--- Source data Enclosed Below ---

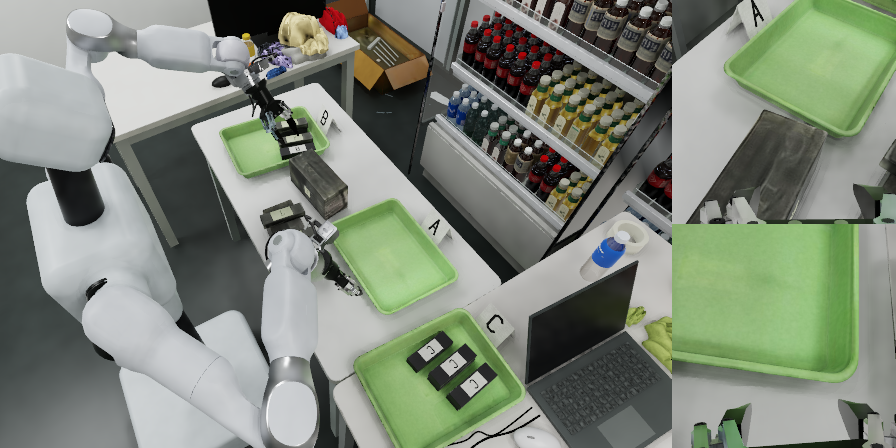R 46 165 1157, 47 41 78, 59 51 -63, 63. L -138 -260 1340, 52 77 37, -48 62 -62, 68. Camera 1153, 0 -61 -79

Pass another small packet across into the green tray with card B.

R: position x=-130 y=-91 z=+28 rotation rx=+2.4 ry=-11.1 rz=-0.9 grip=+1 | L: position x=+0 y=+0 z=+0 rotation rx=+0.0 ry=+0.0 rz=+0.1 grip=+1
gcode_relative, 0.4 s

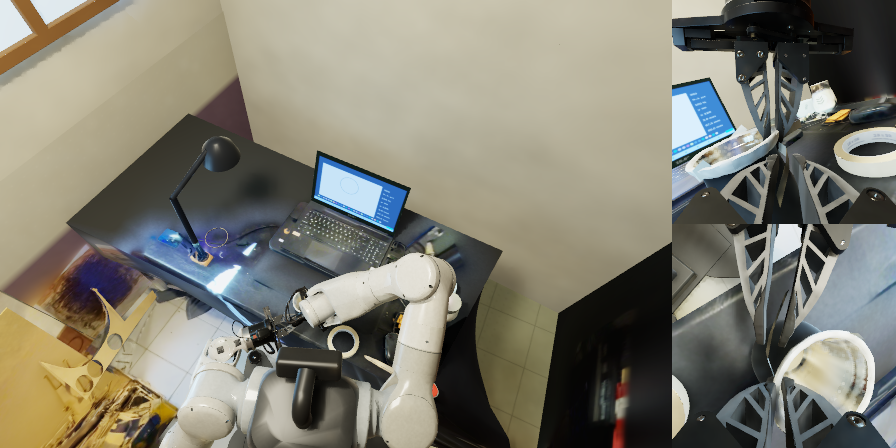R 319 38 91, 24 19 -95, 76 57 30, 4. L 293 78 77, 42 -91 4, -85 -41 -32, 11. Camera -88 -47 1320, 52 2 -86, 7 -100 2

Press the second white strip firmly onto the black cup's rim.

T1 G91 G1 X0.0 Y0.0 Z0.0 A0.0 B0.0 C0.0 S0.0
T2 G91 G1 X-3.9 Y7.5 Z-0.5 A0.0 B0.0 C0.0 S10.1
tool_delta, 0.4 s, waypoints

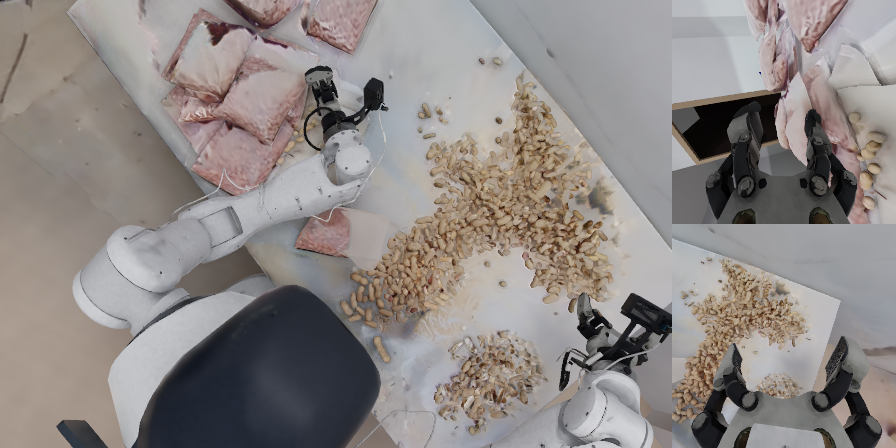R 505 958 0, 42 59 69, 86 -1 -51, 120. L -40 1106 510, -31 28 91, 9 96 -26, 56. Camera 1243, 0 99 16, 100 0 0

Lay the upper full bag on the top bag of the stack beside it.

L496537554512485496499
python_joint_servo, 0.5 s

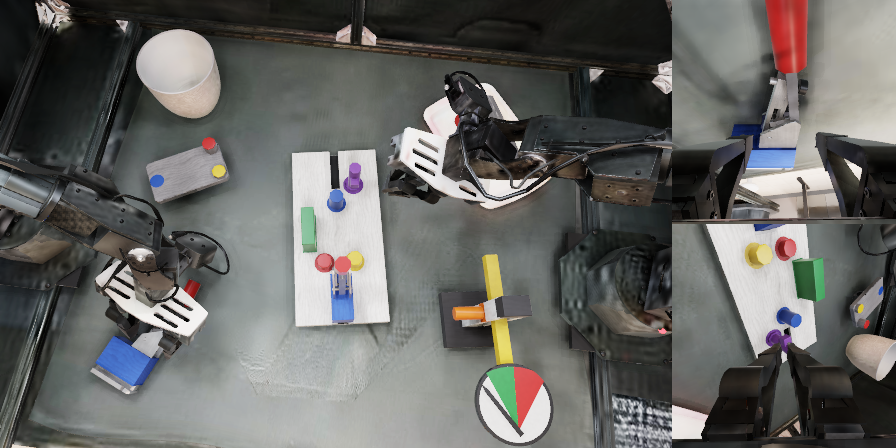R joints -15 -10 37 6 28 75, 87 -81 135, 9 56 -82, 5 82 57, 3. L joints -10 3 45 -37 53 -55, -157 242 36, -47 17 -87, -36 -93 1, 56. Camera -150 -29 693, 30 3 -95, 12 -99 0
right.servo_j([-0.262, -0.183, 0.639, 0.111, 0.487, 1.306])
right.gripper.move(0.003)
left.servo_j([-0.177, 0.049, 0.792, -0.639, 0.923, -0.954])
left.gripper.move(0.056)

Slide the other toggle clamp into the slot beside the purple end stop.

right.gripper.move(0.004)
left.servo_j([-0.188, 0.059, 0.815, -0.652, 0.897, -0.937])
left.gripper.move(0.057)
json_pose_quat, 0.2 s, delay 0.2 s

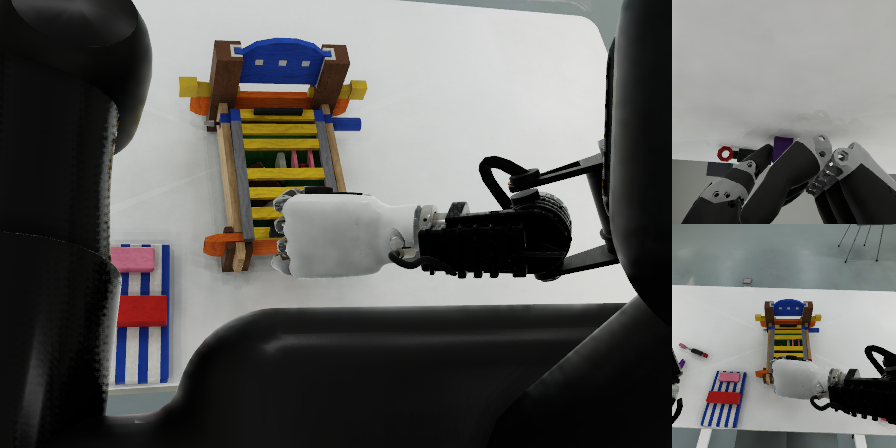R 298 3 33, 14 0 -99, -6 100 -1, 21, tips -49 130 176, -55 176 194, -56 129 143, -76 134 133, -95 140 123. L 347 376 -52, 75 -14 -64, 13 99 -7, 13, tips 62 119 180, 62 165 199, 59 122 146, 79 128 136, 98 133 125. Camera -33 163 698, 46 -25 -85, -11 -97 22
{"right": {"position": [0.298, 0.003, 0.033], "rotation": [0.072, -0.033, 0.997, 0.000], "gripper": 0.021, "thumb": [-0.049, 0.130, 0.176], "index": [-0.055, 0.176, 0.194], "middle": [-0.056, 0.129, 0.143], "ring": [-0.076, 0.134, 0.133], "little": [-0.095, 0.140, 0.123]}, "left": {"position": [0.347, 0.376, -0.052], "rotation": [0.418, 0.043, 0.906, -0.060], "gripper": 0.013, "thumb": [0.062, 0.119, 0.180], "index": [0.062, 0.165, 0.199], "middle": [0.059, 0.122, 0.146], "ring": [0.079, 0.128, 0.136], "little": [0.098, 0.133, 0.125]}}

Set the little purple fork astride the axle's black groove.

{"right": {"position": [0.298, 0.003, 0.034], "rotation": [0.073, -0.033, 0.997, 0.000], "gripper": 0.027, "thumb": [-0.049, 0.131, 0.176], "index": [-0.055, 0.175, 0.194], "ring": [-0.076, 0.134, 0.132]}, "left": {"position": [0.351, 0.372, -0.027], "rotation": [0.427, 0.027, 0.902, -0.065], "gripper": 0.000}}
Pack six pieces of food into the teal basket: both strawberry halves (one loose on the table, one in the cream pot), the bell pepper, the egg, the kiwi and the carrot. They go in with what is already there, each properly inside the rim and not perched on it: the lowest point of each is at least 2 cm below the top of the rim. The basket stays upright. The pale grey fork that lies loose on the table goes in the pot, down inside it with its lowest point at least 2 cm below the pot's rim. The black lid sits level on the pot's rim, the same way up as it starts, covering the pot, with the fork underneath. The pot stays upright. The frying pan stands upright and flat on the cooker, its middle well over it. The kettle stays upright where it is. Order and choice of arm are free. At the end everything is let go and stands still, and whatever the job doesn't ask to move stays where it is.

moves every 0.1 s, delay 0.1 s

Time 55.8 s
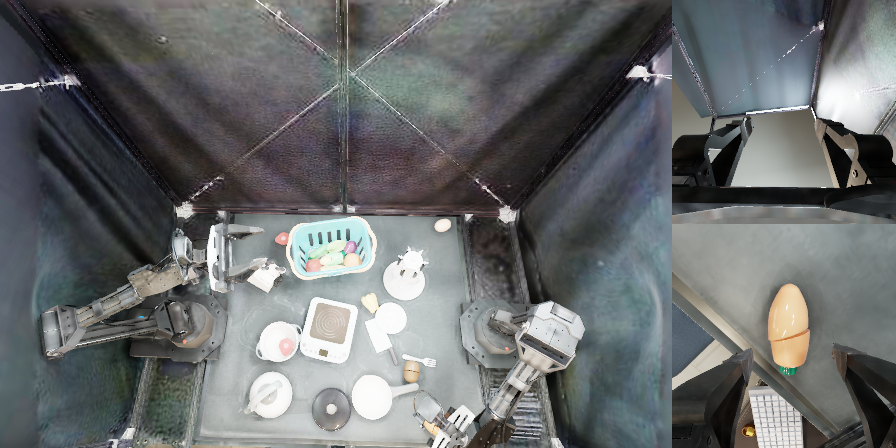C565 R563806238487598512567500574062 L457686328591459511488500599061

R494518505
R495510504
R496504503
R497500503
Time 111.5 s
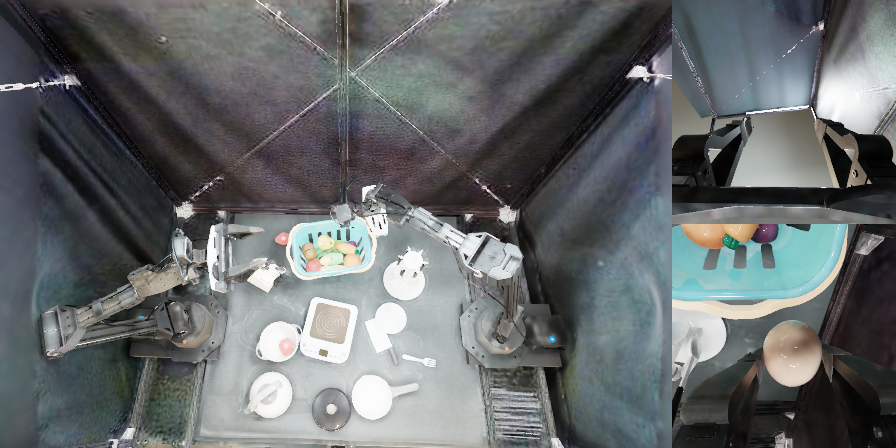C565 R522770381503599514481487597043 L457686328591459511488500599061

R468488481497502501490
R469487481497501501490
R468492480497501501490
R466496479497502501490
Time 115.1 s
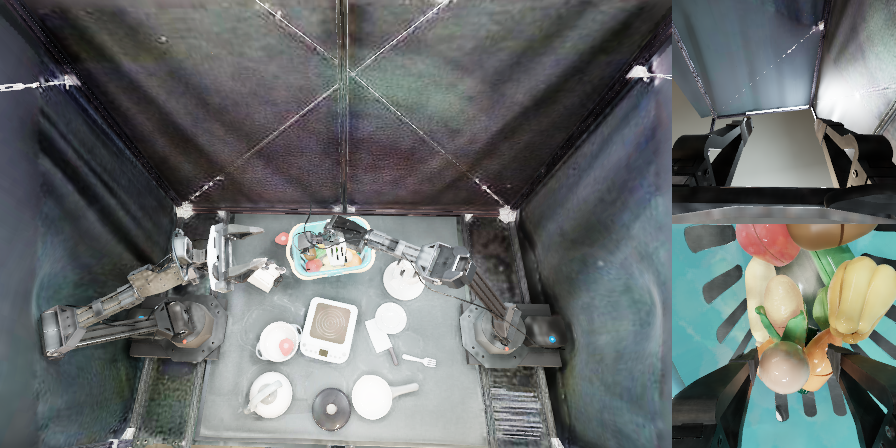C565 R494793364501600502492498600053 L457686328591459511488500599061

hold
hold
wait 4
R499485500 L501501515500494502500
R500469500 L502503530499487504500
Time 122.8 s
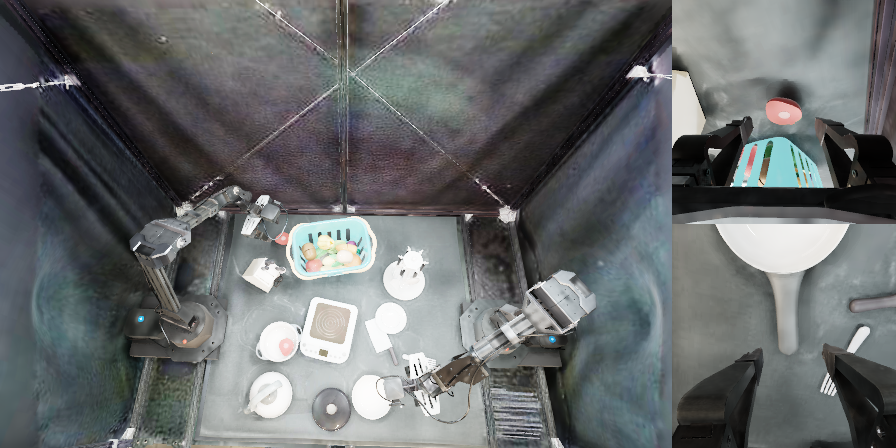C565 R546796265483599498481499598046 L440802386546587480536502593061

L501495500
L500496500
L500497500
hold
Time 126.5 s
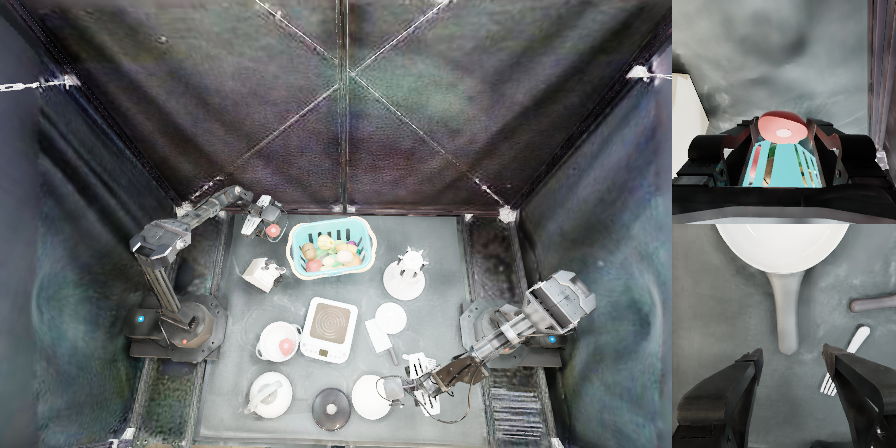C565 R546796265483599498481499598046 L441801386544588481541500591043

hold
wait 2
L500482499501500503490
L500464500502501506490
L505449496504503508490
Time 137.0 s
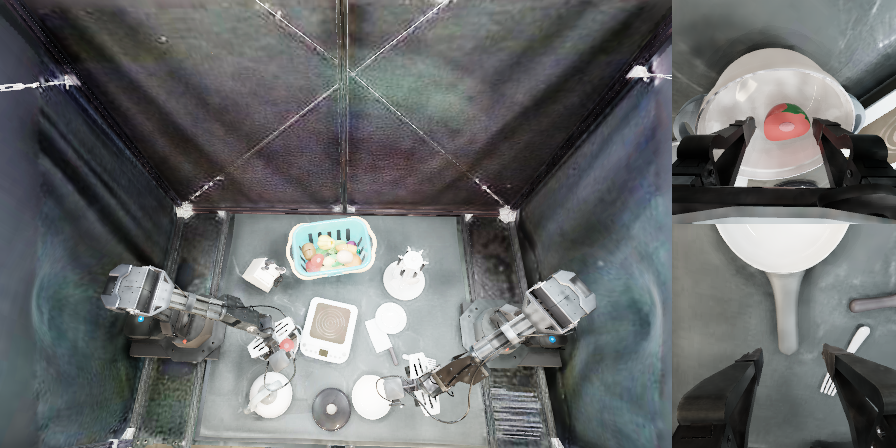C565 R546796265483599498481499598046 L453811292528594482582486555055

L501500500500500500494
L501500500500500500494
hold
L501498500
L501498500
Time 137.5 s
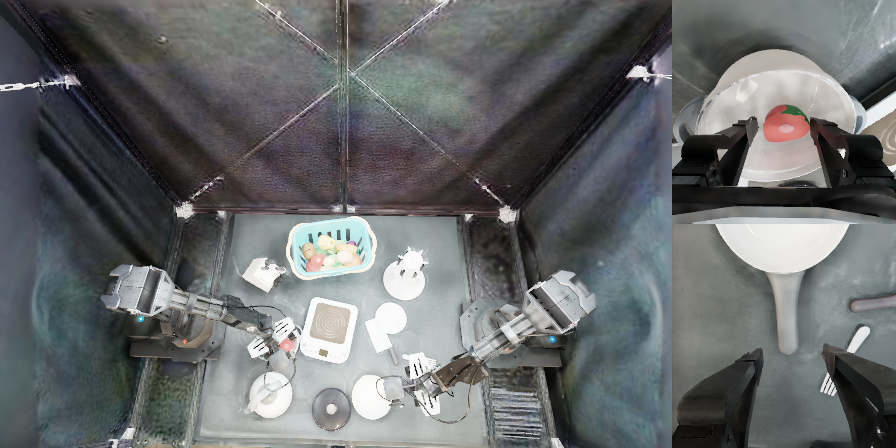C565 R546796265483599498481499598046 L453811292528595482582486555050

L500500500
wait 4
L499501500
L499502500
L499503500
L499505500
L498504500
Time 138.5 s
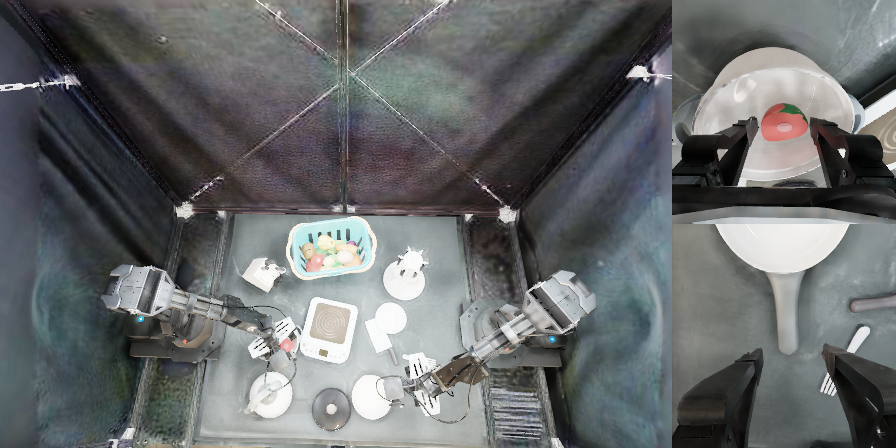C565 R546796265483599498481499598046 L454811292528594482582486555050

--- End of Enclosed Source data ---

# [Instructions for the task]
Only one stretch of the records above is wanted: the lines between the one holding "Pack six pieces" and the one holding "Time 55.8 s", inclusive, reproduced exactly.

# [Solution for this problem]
Pack six pieces of food into the teal basket: both strawberry halves (one loose on the table, one in the cream pot), the bell pepper, the egg, the kiwi and the carrot. They go in with what is already there, each properly inside the rim and not perched on it: the lowest point of each is at least 2 cm below the top of the rim. The basket stays upright. The pale grey fork that lies loose on the table goes in the pot, down inside it with its lowest point at least 2 cm below the pot's rim. The black lid sits level on the pot's rim, the same way up as it starts, covering the pot, with the fork underneath. The pot stays upright. The frying pan stands upright and flat on the cooker, its middle well over it. The kettle stays upright where it is. Order and choice of arm are free. At the end everything is let go and stands still, and whatever the job doesn't ask to move stays where it is.

moves every 0.1 s, delay 0.1 s

Time 55.8 s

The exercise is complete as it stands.